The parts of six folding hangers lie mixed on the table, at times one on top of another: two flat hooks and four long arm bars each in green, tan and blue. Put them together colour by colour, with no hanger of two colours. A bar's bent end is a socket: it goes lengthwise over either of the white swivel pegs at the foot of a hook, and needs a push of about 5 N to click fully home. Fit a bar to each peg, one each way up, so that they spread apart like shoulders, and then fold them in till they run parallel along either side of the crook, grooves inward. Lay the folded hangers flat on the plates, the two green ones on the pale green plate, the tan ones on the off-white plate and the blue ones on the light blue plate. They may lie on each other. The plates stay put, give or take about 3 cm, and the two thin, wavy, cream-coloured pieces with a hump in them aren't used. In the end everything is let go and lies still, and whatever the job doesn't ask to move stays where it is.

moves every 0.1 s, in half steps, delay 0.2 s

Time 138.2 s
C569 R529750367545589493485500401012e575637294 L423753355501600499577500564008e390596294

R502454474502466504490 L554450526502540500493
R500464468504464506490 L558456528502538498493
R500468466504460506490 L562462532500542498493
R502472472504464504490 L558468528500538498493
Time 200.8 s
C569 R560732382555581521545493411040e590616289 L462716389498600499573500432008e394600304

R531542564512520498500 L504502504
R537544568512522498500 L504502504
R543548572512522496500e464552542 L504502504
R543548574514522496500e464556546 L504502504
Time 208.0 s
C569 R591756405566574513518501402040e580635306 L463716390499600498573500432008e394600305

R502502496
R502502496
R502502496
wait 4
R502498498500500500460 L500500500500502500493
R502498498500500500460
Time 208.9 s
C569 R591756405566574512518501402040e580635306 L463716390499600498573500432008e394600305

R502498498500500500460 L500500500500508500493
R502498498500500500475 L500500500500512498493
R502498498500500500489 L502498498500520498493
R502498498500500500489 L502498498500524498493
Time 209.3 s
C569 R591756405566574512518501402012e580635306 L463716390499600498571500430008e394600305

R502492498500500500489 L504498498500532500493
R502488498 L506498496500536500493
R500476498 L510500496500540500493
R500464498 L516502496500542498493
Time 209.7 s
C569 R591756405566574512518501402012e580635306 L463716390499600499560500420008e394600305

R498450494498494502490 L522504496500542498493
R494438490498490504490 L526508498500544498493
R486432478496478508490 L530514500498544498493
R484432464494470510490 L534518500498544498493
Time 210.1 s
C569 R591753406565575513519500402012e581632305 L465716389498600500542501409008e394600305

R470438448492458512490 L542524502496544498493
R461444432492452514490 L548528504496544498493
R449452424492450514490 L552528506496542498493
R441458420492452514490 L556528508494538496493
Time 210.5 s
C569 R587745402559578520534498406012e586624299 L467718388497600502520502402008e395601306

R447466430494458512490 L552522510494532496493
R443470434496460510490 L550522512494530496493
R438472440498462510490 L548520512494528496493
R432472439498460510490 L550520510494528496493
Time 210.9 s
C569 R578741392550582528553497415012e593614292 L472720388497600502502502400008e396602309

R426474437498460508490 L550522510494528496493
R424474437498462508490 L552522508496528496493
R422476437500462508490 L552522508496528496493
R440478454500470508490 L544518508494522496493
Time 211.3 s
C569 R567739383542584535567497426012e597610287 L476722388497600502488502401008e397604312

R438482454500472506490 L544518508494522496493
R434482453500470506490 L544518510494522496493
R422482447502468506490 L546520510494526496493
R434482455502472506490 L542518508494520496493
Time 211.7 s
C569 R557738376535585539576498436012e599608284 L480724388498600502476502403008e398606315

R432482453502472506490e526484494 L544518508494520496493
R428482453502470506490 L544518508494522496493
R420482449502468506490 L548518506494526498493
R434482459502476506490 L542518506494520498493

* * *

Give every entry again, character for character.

The parts of six folding hangers lie mixed on the table, at times one on top of another: two flat hooks and four long arm bars each in green, tan and blue. Put them together colour by colour, with no hanger of two colours. A bar's bent end is a socket: it goes lengthwise over either of the white swivel pegs at the foot of a hook, and needs a push of about 5 N to click fully home. Fit a bar to each peg, one each way up, so that they spread apart like shoulders, and then fold them in till they run parallel along either side of the crook, grooves inward. Lay the folded hangers flat on the plates, the two green ones on the pale green plate, the tan ones on the off-white plate and the blue ones on the light blue plate. They may lie on each other. The plates stay put, give or take about 3 cm, and the two thin, wavy, cream-coloured pieces with a hump in them aren't used. In the end everything is let go and lies still, and whatever the job doesn't ask to move stays where it is.

moves every 0.1 s, in half steps, delay 0.2 s

Time 138.2 s
C569 R529750367545589493485500401012e575637294 L423753355501600499577500564008e390596294

R502454474502466504490 L554450526502540500493
R500464468504464506490 L558456528502538498493
R500468466504460506490 L562462532500542498493
R502472472504464504490 L558468528500538498493
Time 200.8 s
C569 R560732382555581521545493411040e590616289 L462716389498600499573500432008e394600304

R531542564512520498500 L504502504
R537544568512522498500 L504502504
R543548572512522496500e464552542 L504502504
R543548574514522496500e464556546 L504502504
Time 208.0 s
C569 R591756405566574513518501402040e580635306 L463716390499600498573500432008e394600305

R502502496
R502502496
R502502496
wait 4
R502498498500500500460 L500500500500502500493
R502498498500500500460
Time 208.9 s
C569 R591756405566574512518501402040e580635306 L463716390499600498573500432008e394600305

R502498498500500500460 L500500500500508500493
R502498498500500500475 L500500500500512498493
R502498498500500500489 L502498498500520498493
R502498498500500500489 L502498498500524498493
Time 209.3 s
C569 R591756405566574512518501402012e580635306 L463716390499600498571500430008e394600305

R502492498500500500489 L504498498500532500493
R502488498 L506498496500536500493
R500476498 L510500496500540500493
R500464498 L516502496500542498493
Time 209.7 s
C569 R591756405566574512518501402012e580635306 L463716390499600499560500420008e394600305

R498450494498494502490 L522504496500542498493
R494438490498490504490 L526508498500544498493
R486432478496478508490 L530514500498544498493
R484432464494470510490 L534518500498544498493
Time 210.1 s
C569 R591753406565575513519500402012e581632305 L465716389498600500542501409008e394600305

R470438448492458512490 L542524502496544498493
R461444432492452514490 L548528504496544498493
R449452424492450514490 L552528506496542498493
R441458420492452514490 L556528508494538496493
Time 210.5 s
C569 R587745402559578520534498406012e586624299 L467718388497600502520502402008e395601306

R447466430494458512490 L552522510494532496493
R443470434496460510490 L550522512494530496493
R438472440498462510490 L548520512494528496493
R432472439498460510490 L550520510494528496493
Time 210.9 s
C569 R578741392550582528553497415012e593614292 L472720388497600502502502400008e396602309

R426474437498460508490 L550522510494528496493
R424474437498462508490 L552522508496528496493
R422476437500462508490 L552522508496528496493
R440478454500470508490 L544518508494522496493
Time 211.3 s
C569 R567739383542584535567497426012e597610287 L476722388497600502488502401008e397604312

R438482454500472506490 L544518508494522496493
R434482453500470506490 L544518510494522496493
R422482447502468506490 L546520510494526496493
R434482455502472506490 L542518508494520496493
Time 211.7 s
C569 R557738376535585539576498436012e599608284 L480724388498600502476502403008e398606315

R432482453502472506490e526484494 L544518508494520496493
R428482453502470506490 L544518508494522496493
R420482449502468506490 L548518506494526498493
R434482459502476506490 L542518506494520498493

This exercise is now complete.